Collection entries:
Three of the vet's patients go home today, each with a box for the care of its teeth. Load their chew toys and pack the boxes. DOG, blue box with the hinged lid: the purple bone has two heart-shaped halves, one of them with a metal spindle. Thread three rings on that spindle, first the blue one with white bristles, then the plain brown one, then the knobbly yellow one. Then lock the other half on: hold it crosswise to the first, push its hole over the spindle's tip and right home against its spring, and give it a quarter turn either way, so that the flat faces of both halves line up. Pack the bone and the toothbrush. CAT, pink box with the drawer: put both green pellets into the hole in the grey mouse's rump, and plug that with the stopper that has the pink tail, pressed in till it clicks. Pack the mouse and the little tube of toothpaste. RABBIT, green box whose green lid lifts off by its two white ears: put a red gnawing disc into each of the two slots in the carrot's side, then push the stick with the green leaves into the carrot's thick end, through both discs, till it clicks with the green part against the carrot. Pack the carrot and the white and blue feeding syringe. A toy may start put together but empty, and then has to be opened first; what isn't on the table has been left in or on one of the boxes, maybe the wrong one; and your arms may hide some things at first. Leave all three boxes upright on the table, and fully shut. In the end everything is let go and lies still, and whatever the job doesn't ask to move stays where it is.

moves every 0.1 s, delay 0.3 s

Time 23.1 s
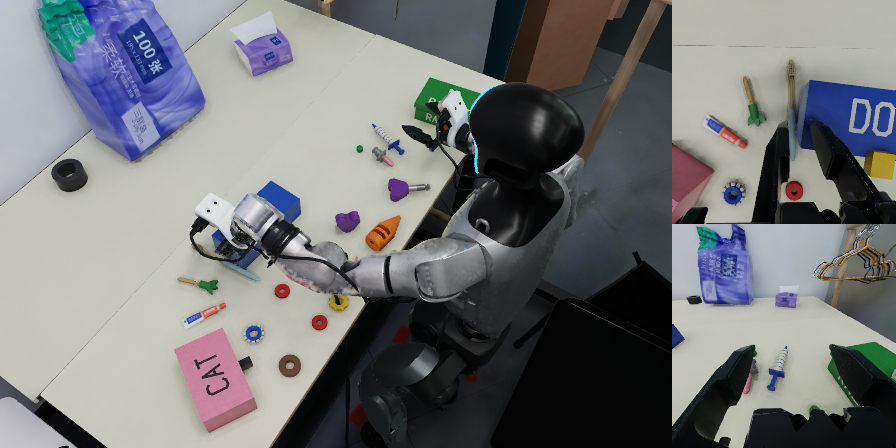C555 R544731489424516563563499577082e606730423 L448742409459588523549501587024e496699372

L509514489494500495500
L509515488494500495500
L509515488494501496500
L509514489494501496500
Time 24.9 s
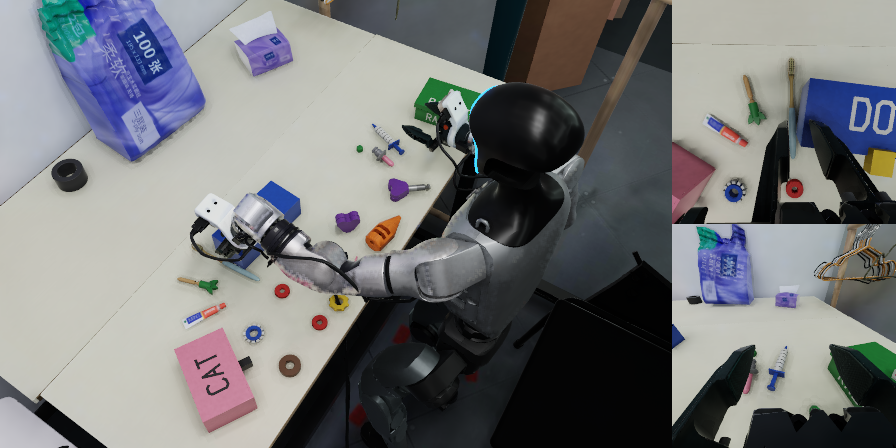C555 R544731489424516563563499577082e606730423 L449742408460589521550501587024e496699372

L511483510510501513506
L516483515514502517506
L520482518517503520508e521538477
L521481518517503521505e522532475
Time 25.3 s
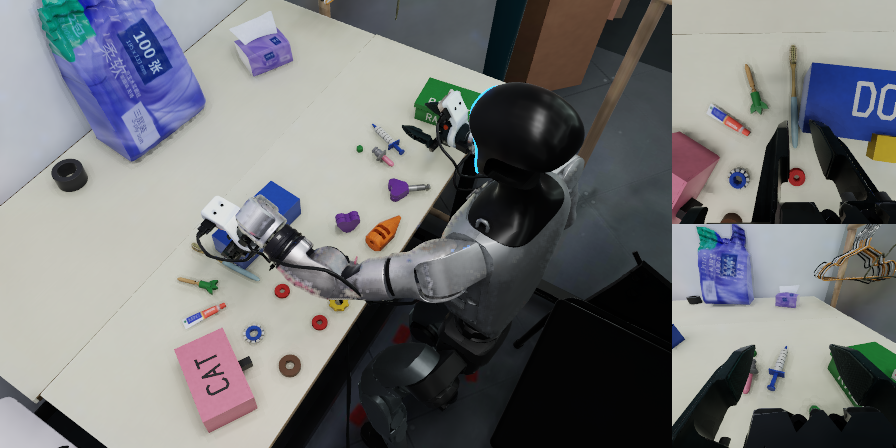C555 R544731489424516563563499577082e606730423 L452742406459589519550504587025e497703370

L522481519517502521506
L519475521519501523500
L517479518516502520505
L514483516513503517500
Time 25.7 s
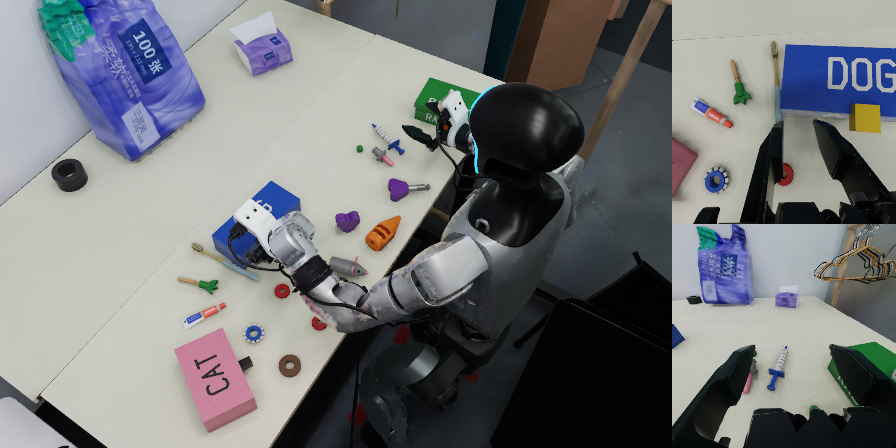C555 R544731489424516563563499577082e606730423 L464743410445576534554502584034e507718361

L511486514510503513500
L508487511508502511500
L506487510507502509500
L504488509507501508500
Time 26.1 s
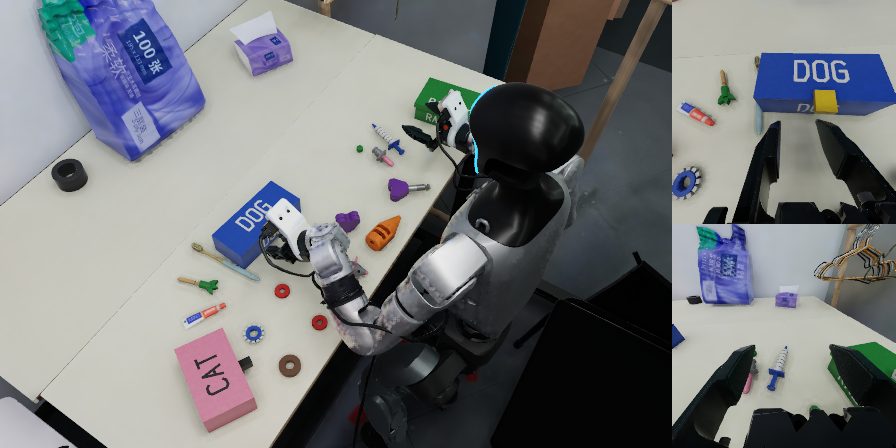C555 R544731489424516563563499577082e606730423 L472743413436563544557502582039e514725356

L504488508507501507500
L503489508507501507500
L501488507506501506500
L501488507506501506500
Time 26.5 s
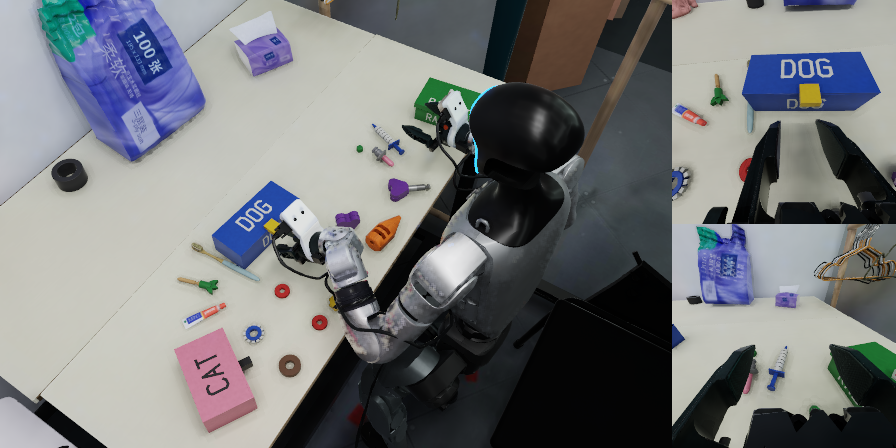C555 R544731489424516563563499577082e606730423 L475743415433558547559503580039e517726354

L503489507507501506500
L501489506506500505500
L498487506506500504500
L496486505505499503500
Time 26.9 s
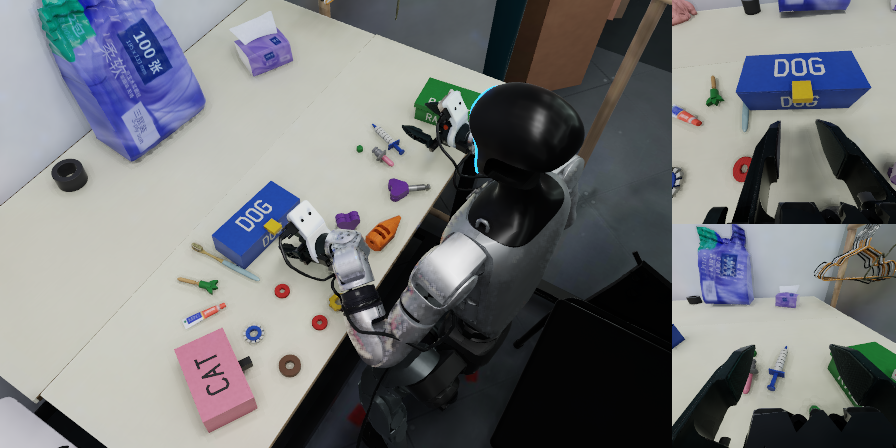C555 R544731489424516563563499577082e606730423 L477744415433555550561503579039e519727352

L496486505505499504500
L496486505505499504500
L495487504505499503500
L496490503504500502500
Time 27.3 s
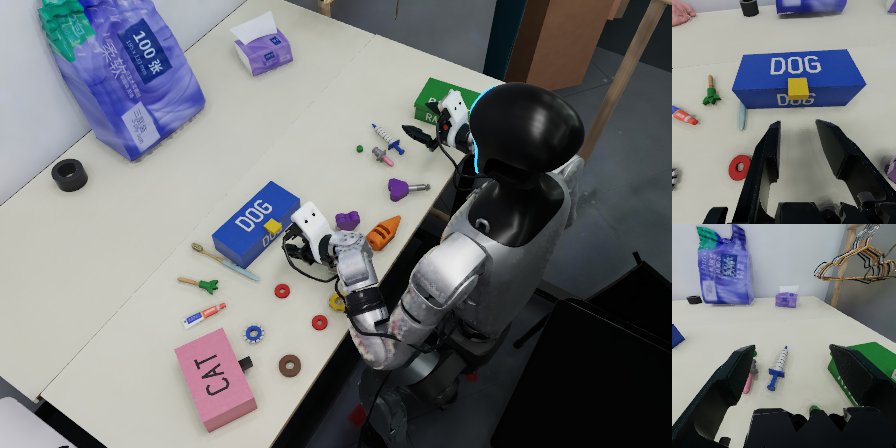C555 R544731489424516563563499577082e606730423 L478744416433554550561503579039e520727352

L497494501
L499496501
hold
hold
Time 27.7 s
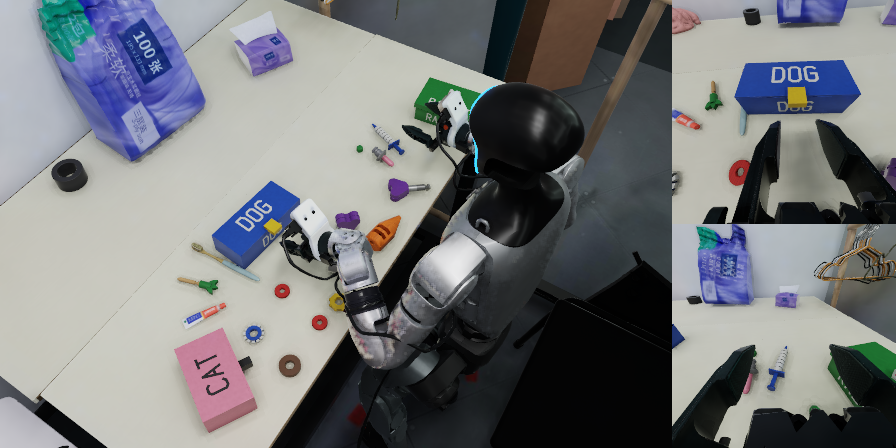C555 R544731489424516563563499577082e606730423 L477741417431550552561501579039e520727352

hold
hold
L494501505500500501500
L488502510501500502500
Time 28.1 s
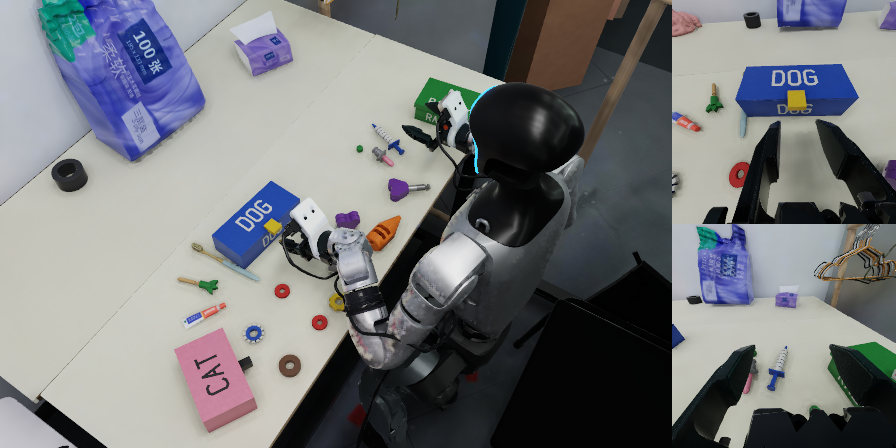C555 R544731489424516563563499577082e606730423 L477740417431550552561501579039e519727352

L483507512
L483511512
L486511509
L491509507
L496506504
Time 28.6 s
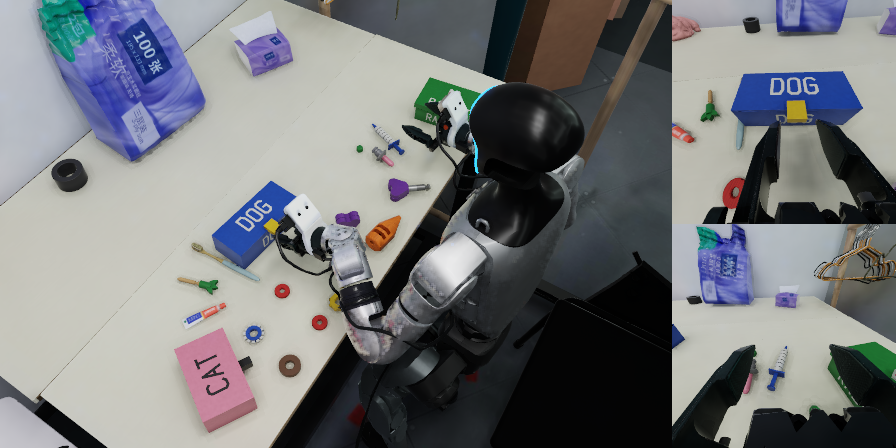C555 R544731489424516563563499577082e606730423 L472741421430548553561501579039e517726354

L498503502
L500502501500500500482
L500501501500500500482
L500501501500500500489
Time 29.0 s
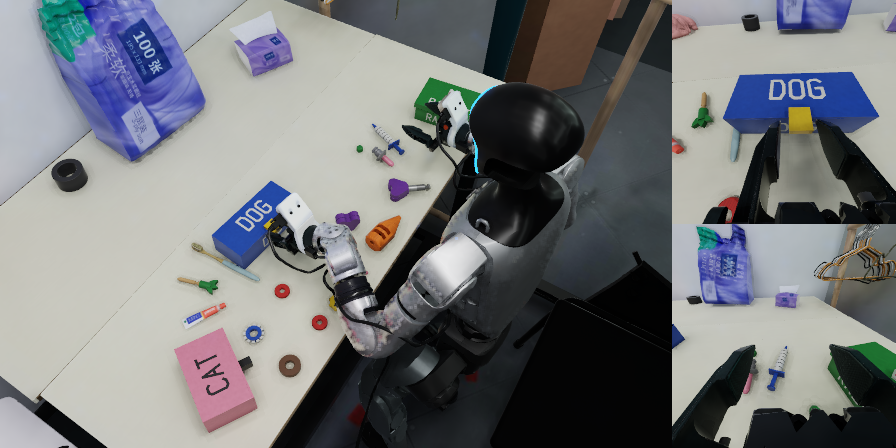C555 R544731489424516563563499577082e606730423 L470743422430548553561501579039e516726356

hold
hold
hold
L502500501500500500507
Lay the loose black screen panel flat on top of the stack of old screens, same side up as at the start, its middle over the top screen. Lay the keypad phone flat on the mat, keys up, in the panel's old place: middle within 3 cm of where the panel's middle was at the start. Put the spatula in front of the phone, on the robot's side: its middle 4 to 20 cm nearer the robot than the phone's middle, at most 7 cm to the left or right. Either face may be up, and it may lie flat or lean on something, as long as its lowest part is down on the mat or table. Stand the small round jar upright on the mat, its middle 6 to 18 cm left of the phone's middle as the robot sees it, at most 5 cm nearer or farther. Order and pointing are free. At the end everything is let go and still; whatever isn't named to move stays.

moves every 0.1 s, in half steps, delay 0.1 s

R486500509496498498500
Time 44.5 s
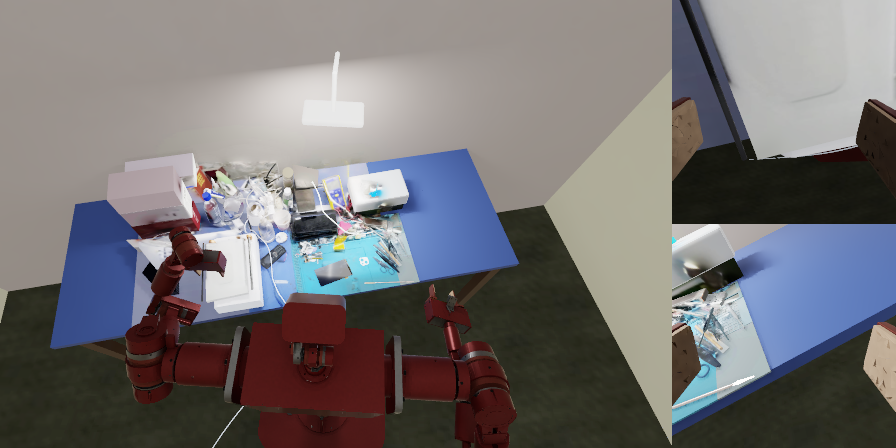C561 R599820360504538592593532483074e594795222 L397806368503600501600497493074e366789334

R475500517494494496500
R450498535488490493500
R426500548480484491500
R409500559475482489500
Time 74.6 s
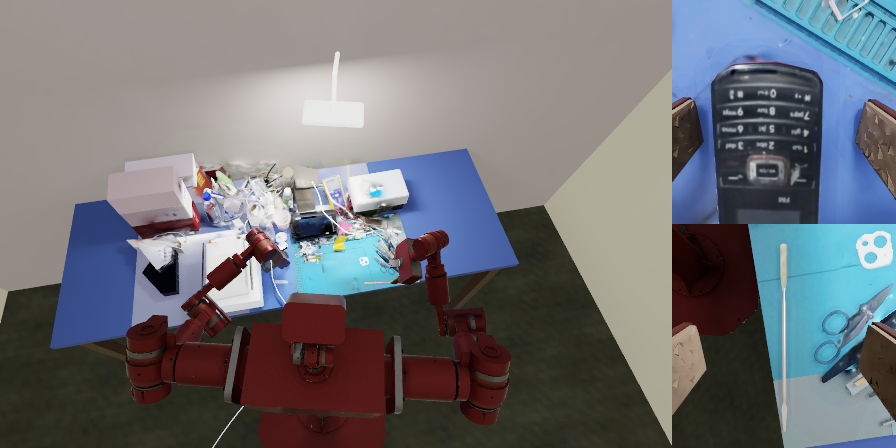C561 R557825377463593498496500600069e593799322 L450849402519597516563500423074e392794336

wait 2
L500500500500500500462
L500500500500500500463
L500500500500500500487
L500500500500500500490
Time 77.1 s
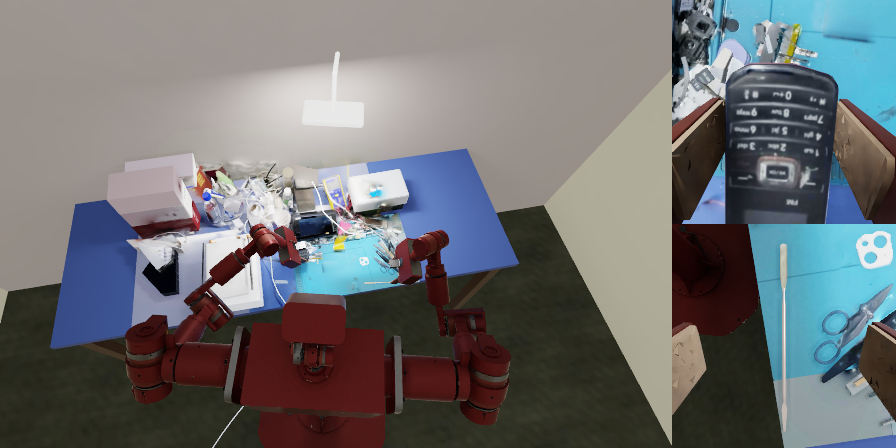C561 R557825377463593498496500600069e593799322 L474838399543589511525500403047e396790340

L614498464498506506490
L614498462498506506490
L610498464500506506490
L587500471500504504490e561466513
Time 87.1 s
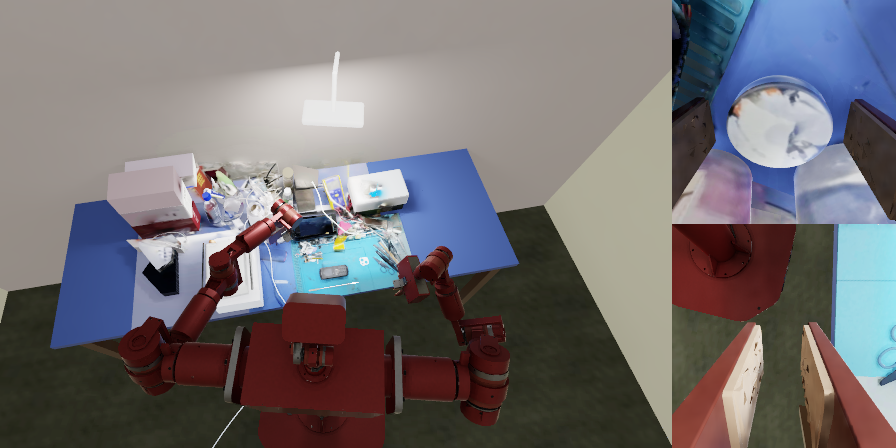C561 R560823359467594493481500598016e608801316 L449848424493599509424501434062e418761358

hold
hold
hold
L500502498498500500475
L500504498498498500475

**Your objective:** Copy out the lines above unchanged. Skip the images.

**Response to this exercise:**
Three of the vet's patients go home today, each with a box for the care of its teeth. Load their chew toys and pack the boxes. DOG, blue box with the hinged lid: the purple bone has two heart-shaped halves, one of them with a metal spindle. Thread three rings on that spindle, first the blue one with white bristles, then the plain brown one, then the knobbly yellow one. Then lock the other half on: hold it crosswise to the first, push its hole over the spindle's tip and right home against its spring, and give it a quarter turn either way, so that the flat faces of both halves line up. Pack the bone and the toothbrush. CAT, pink box with the drawer: put both green pellets into the hole in the grey mouse's rump, and plug that with the stopper that has the pink tail, pressed in till it clicks. Pack the mouse and the little tube of toothpaste. RABBIT, green box whose green lid lifts off by its two white ears: put a red gnawing disc into each of the two slots in the carrot's side, then push the stick with the green leaves into the carrot's thick end, through both discs, till it clicks with the green part against the carrot. Pack the carrot and the white and blue feeding syringe. A toy may start put together but empty, and then has to be opened first; what isn't on the table has been left in or on one of the boxes, maybe the wrong one; and your arms may hide some things at first. Leave all three boxes upright on the table, and fully shut. In the end everything is let go and lies still, and whatever the job doesn't ask to move stays where it is.

moves every 0.1 s, delay 0.3 s

Time 23.1 s
C555 R544731489424516563563499577082e606730423 L448742409459588523549501587024e496699372

L509514489494500495500
L509515488494500495500
L509515488494501496500
L509514489494501496500
Time 24.9 s
C555 R544731489424516563563499577082e606730423 L449742408460589521550501587024e496699372

L511483510510501513506
L516483515514502517506
L520482518517503520508e521538477
L521481518517503521505e522532475
Time 25.3 s
C555 R544731489424516563563499577082e606730423 L452742406459589519550504587025e497703370

L522481519517502521506
L519475521519501523500
L517479518516502520505
L514483516513503517500
Time 25.7 s
C555 R544731489424516563563499577082e606730423 L464743410445576534554502584034e507718361

L511486514510503513500
L508487511508502511500
L506487510507502509500
L504488509507501508500
Time 26.1 s
C555 R544731489424516563563499577082e606730423 L472743413436563544557502582039e514725356

L504488508507501507500
L503489508507501507500
L501488507506501506500
L501488507506501506500
Time 26.5 s
C555 R544731489424516563563499577082e606730423 L475743415433558547559503580039e517726354

L503489507507501506500
L501489506506500505500
L498487506506500504500
L496486505505499503500
Time 26.9 s
C555 R544731489424516563563499577082e606730423 L477744415433555550561503579039e519727352

L496486505505499504500
L496486505505499504500
L495487504505499503500
L496490503504500502500
Time 27.3 s
C555 R544731489424516563563499577082e606730423 L478744416433554550561503579039e520727352

L497494501
L499496501
hold
hold
Time 27.7 s
C555 R544731489424516563563499577082e606730423 L477741417431550552561501579039e520727352

hold
hold
L494501505500500501500
L488502510501500502500
Time 28.1 s
C555 R544731489424516563563499577082e606730423 L477740417431550552561501579039e519727352

L483507512
L483511512
L486511509
L491509507
L496506504
Time 28.6 s
C555 R544731489424516563563499577082e606730423 L472741421430548553561501579039e517726354

L498503502
L500502501500500500482
L500501501500500500482
L500501501500500500489
Time 29.0 s
C555 R544731489424516563563499577082e606730423 L470743422430548553561501579039e516726356

hold
hold
hold
L502500501500500500507
Lay the loose black screen panel flat on top of the stack of old screens, same side up as at the start, its middle over the top screen. Lay the keypad phone flat on the mat, keys up, in the panel's old place: middle within 3 cm of where the panel's middle was at the start. Put the spatula in front of the phone, on the robot's side: its middle 4 to 20 cm nearer the robot than the phone's middle, at most 7 cm to the left or right. Either face may be up, and it may lie flat or lean on something, as long as its lowest part is down on the mat or table. Stand the small round jar upright on the mat, its middle 6 to 18 cm left of the phone's middle as the robot sees it, at most 5 cm nearer or farther. Order and pointing are free. At the end everything is let go and still; whatever isn't named to move stays.

moves every 0.1 s, in half steps, delay 0.1 s

R486500509496498498500
Time 44.5 s
C561 R599820360504538592593532483074e594795222 L397806368503600501600497493074e366789334

R475500517494494496500
R450498535488490493500
R426500548480484491500
R409500559475482489500
Time 74.6 s
C561 R557825377463593498496500600069e593799322 L450849402519597516563500423074e392794336

wait 2
L500500500500500500462
L500500500500500500463
L500500500500500500487
L500500500500500500490
Time 77.1 s
C561 R557825377463593498496500600069e593799322 L474838399543589511525500403047e396790340

L614498464498506506490
L614498462498506506490
L610498464500506506490
L587500471500504504490e561466513
Time 87.1 s
C561 R560823359467594493481500598016e608801316 L449848424493599509424501434062e418761358

hold
hold
hold
L500502498498500500475
L500504498498498500475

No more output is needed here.